«Воскобойников, Воскобойников! Неужели правда?» — подумал Поздняков. Но почему он должен был так запросто верить этому возникшему из ниоткуда Серебрянскому? В конце концов, еще неизвестно, что тот сам делал в прошлое воскресенье, теоретически он тоже мог нанести визит Ларисе, а теперь талантливо вешает ему лапшу на уши. Ведь сегодня, когда уже не было Ларисы, его история получалась такой складной! Воскобойников одним взмахом волшебной палочки превращался в этакого киношного суперзлодея, на которого можно списать все трупы. Очень правдоподобно и достаточно убедительно!
— Ну а вы сами в каких отношениях были с Ларисой в последнее время? — словно невзначай поинтересовался Поздняков. — Вы ведь тоже, судя по всему, многого не простили Воскобойникову…
Серебрянский невольно отпрянул.
— Вы… вы на что намекаете? Вы хотите сказать, что я… Да, я зол на Воскобойникова, даже скажу вам больше: я его ненавижу, потому что он испортил мне жизнь. Он развратил меня не меньше, чем Ларису, с которой спал. После той, написанной в четыре руки, книжки, за которую он схватил премию, я умер как писатель, понимаете, умер! Я много раз брался за очередную нетленку, но ничего путного так и не написал. Рабский труд на литературных плантациях Воскобойникова меня полностью выхолостил. Сначала я запил по-черному, потом решил, что вдохновение ко мне вернется, если затеряюсь в какой-нибудь глубинке. Приятель, работавший в Средней Азии на раскопках, зазвал меня к себе, я приехал — да так и остался. Правда, мне это не помогло.
Серебрянский замолчал, делая вид, что наблюдает за юной парочкой за соседним столиком. Продолжил он через пару минут:
— В этот раз я приехал в Москву не просто так. Еще раньше с одним знакомым я заслал сразу в несколько издательств свою новую рукопись. Не сказать, чтобы я на нее уж очень рассчитывал, но она не казалась мне совсем безнадежной. К сожалению, ее не приняли нигде, хотя в разных местах — по разным причинам. «Карат» был моей последней надеждой, которая тоже не сбылась.
При этих словах перед глазами Позднякова возникла совсем недавняя картинка: стопка бумаги, а следом за ней картонная папка, летящие в урну. Выходит, тогда Серебрянский выбрасывал итог последних лет собственной жизни.
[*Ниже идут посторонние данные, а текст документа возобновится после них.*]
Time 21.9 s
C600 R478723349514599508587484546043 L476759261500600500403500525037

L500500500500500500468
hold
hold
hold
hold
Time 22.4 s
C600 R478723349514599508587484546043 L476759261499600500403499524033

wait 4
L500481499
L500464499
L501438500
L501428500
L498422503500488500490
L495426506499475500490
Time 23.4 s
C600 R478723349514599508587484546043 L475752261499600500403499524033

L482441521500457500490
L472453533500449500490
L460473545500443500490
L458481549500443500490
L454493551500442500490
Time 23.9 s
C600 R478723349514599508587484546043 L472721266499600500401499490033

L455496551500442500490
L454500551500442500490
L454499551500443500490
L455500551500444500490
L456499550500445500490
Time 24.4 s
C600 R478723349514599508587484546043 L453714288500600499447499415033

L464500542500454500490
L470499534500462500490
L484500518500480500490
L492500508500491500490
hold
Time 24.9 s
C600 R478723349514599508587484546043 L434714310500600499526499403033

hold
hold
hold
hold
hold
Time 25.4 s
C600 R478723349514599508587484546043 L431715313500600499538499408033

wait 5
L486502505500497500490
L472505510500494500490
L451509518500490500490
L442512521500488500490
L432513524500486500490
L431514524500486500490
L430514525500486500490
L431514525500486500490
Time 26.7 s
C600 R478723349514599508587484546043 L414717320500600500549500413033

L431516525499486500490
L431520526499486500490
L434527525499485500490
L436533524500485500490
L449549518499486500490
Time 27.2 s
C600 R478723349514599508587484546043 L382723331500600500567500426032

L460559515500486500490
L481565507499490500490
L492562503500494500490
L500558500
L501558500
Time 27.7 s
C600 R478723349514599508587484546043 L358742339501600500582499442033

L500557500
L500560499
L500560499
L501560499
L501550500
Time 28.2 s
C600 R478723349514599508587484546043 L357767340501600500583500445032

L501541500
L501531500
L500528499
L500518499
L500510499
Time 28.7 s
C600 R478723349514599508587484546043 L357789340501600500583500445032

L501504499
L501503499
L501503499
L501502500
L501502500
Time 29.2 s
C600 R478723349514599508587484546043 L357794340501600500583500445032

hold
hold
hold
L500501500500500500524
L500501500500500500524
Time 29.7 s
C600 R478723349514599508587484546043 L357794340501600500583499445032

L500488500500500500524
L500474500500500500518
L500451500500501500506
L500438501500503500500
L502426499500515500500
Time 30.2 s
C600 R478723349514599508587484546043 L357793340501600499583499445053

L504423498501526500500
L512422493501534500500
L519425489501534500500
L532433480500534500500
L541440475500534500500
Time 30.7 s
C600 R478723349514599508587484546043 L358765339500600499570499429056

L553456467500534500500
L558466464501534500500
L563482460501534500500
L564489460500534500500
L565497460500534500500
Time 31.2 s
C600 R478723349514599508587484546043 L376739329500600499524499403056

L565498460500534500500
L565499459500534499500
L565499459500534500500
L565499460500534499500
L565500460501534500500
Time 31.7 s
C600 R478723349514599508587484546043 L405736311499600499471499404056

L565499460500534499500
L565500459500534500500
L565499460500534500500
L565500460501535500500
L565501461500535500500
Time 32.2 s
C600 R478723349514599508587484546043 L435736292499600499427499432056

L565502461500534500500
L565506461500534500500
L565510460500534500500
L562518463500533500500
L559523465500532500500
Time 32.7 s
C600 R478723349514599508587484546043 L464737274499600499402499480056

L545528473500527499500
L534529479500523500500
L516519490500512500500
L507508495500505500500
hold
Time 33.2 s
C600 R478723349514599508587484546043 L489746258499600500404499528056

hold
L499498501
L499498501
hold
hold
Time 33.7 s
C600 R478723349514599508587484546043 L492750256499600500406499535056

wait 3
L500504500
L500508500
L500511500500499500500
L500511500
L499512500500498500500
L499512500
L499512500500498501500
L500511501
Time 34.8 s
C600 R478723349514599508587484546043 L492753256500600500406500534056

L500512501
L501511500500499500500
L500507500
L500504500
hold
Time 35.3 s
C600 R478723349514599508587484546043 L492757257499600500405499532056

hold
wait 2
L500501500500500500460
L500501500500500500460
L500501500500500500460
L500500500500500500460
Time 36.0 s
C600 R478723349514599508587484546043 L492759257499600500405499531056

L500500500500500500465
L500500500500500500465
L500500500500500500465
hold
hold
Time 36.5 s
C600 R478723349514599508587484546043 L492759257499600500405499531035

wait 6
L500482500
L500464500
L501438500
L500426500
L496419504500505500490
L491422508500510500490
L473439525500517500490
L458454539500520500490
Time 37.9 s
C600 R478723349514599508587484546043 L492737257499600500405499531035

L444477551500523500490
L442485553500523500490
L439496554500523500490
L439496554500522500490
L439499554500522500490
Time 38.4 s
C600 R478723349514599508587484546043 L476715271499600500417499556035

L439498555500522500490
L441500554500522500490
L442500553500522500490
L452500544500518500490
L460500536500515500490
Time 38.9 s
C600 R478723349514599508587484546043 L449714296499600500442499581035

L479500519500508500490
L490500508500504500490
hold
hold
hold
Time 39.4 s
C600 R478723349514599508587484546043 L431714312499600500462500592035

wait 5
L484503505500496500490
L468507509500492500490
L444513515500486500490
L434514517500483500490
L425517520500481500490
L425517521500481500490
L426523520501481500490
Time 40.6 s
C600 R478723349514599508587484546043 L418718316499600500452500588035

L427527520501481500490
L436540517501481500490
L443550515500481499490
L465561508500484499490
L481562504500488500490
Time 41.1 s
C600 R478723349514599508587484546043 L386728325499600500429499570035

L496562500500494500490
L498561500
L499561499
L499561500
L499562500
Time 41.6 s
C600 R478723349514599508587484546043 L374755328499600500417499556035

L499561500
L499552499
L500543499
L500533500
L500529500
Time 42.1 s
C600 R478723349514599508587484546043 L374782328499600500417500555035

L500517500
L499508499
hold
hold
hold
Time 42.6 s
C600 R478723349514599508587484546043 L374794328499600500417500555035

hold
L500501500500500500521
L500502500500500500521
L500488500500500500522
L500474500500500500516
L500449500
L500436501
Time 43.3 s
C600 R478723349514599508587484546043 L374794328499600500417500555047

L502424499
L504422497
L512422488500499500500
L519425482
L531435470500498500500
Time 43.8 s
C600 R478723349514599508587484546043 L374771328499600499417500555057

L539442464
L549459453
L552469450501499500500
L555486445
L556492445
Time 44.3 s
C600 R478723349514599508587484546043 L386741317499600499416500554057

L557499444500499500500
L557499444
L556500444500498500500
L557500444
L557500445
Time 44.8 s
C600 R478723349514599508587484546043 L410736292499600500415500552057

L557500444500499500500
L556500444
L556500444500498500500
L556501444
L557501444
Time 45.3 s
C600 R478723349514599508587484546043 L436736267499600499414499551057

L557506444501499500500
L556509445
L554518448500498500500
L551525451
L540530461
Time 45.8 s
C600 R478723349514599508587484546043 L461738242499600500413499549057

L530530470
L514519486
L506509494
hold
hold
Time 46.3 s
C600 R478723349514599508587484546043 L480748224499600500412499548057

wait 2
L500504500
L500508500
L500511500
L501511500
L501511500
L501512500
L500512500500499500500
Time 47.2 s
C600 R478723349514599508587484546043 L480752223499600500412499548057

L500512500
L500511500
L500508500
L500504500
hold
— И что теперь? — спросил он Серебрянского с невольным сочувствием.
— Да ничего. — Тот, словно после утомительного марафона, устало откинулся на спинку стула. Пожалуй, это и в самом деле был марафон — вот так, походя, перелистать страницы судьбы. — Просто возьму и все забуду, выброшу из головы, что когда-то мечтал написать роман века. И мне сразу станет так легко, что я взлечу, как шарик, который накачали гелием. Стоит отпустить веревочку… — Он прикусил нижнюю губу. — Как говорят в таких случаях: следствие закончено, забудьте. Простите за невольный каламбур, я имею в виду только себя. Просто нужно окончательно отдать ту книжку, которую мы написали с Ларисой за Воскобойникова, автору, фамилия которого стоит на титульном листе. Вот и все.
— Как она называется? — осведомился Поздняков, хотя был заранее уверен в том, что название ему ничего не скажет. Он не был поклонником творчества Гелия Воскобойникова, и стать таковым в свете последних событий ему уже не грозило.
— «Черные облака».
По спине Позднякова пробежали мурашки — совершенно непонятно, с чего бы. Да, кажется, недавно он уже слышал это название, ну и что из того? «Черные облака» — дурацкое название, не более того. Тогда почему на душе стало так тревожно и холодно, как было всегда, когда он подбирался к какой-то тайне…
— Мы написали этот роман за какой-то месяц — по тем временам настоящий рекорд. Тогда ведь никто и слыхом не слыхивал о писателях-килобайтниках, вот и мы с Ларисой грохотали по ночам на бестолковой машинке марки «Москва»… — Слова доносились до Позднякова, словно сквозь толщу лет, через толщу тех самых двадцати пяти лет, которые он прожил без Ларисы, а мог бы и с ней.
— … Мы поделили с ней действующих лиц, у нее были женские, у меня — мужские… Мы не писали, мы играли, мы плескались в собственном таланте, как дети в ручье… — бубнил Серебрянский, мечтательно закрыв глаза, но Поздняков его больше не слушал, потому что его раздирало позднее прозрение.